Fears for EU citizens who miss UK’s settled status deadline

Europeans seeking post-Brexit residency status in the UK must apply by midnight on Wednesday or risk losing rights.

More than 5.6 million people have applied for settled status under the UK's post-Brexit scheme for European Union and European Economic Area citizens [File: John Sibley/Reuters]

European Union citizens living in the United Kingdom have just hours left to apply for post-Brexit settled status or face losing their rights.

The UK’s so-called settlement scheme for EU and European Economic Area (EEA) citizens, which opened in early 2019, closes at midnight on Wednesday.

From Thursday, EU citizens who have not applied could end up formally losing their legal right to work, rent housing and access some hospital treatments or welfare benefits in the UK.

They might even be subject to deportation.

Those granted settled status, by comparison, will enjoy indefinite leave to remain in the UK and retain the same residence, travel, employment and healthcare rights they had before Brexit, which ended reciprocal freedom of movement between the UK and the EU.

Campaigners are worried that up to thousands of EU citizens may not apply in time and risk losing their access to public services.

In particular, there are concerns that some older people who have lived in the UK for decades are not aware they have to apply.

NGOs also say many migrant parents do not realise they must submit applications for their children, as well as themselves.

Vulnerable people meanwhile, such as those in social care or homeless EU migrants, also risk falling through the cracks and ending up with no legal status.

Fears of another Windrush scandal

These fears evoke memories of the recent Windrush scandal, which saw people from the Caribbean and their descendants, who legally settled in the UK decades ago, wrongly caught up in tough government rules to crack down on undocumented immigration.

Some members of the Windrush generation – named after the ship that carried the first post-war migrants from the West Indies – were deported because they could not produce paperwork proving their residency rights.

Madeleine Sumption, director of Oxford University’s Migration Observatory, warned that many Europeans, especially young people whose parents failed to apply for settled status on their behalf, “won’t necessarily realise they have lost their status right away”.

“For some, it will only become clear later on – for example, when they get a new job or need to be treated in hospital,” she told The Associated Press. “It may be many more years before the legal, political, economic and social consequences start to emerge.”

Elena Remigi, an Italian translator who founded In Limbo, a project to record the voices of EU nationals in the UK since the 2016 referendum, said there was already a widespread feeling of betrayal among European migrants over Brexit.

“It is really sad that people who were living here before are now made to feel unwelcome and have to leave,” she told the AP. “That’s really hard for some people to forgive.”

Millions of applications

More than 5.6 million applications for settled status have been made, 5.2 million of which have already been finalised, according to the Home Office.

Of those applicants, more than 2.7 million people were granted settled status, while 2.2 million were given pre-settled status, meaning they have to apply again after living in the country for five years – the minimum period required to be considered for settled status.

About 94,000 applications – two percent – were refused, while 72,100 were withdrawn or declared void.

Nearly 75,000 were invalid, meaning the Home Office decided they had not been eligible to apply or had failed to provide sufficient proof to support their submission.

About 400,000 cases are still outstanding and require processing.

The government has said it will issue a “certificate of application” for those awaiting a decision, which will act as proof they can retain their rights.

Officials said those who miss Wednesday’s deadline will not see their rights immediately withdrawn, as they are protected by law.

They will instead be given an “indefinite” period of time to complete an application for settled status, provided they have reasonable grounds for being late.

Among those disturbed by the UK’s exit from the bloc was Marlies Haselton, a 55-year-old Dutch national who has called the UK home for more than 30 years.

She said she now felt insecure despite being granted settled status.

“I’m concerned about the future.
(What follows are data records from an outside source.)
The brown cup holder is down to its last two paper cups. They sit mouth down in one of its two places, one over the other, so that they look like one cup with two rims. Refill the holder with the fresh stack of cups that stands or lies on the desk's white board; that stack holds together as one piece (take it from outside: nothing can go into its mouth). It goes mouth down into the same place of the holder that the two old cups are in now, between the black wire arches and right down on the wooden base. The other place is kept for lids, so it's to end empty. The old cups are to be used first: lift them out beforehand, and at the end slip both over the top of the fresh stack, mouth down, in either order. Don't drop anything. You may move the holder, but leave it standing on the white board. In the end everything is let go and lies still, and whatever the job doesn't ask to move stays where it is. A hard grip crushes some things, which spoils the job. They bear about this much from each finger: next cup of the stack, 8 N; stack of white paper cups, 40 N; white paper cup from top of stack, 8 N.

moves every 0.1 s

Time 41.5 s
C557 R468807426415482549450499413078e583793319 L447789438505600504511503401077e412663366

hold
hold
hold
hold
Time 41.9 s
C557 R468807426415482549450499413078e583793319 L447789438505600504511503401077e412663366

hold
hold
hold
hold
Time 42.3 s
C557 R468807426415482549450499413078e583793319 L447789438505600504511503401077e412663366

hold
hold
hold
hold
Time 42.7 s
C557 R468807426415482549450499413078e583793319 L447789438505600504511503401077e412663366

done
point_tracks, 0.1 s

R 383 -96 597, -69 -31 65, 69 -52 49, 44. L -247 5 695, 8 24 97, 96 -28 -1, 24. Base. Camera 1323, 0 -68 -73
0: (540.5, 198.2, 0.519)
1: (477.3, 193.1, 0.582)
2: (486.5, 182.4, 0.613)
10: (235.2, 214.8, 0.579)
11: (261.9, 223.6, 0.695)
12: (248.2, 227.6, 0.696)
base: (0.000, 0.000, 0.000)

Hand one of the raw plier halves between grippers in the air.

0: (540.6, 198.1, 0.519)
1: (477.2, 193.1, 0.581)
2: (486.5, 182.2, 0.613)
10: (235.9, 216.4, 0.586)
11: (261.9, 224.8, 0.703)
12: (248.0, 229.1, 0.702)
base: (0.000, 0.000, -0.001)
I just don’t have a safe feeling about growing old here as a foreigner. The sense of home I used to have is gone,” Haselton told the AP.

Haselton said she and her British husband have considered moving to the Netherlands with their three children because of Brexit.

“I still love this country, it would break my heart if I had to move,” she said. “At the same time I’m not sure I want to stay. When it comes to a sense of feeling that you belong, that isn’t something that you can do with a piece of paper.”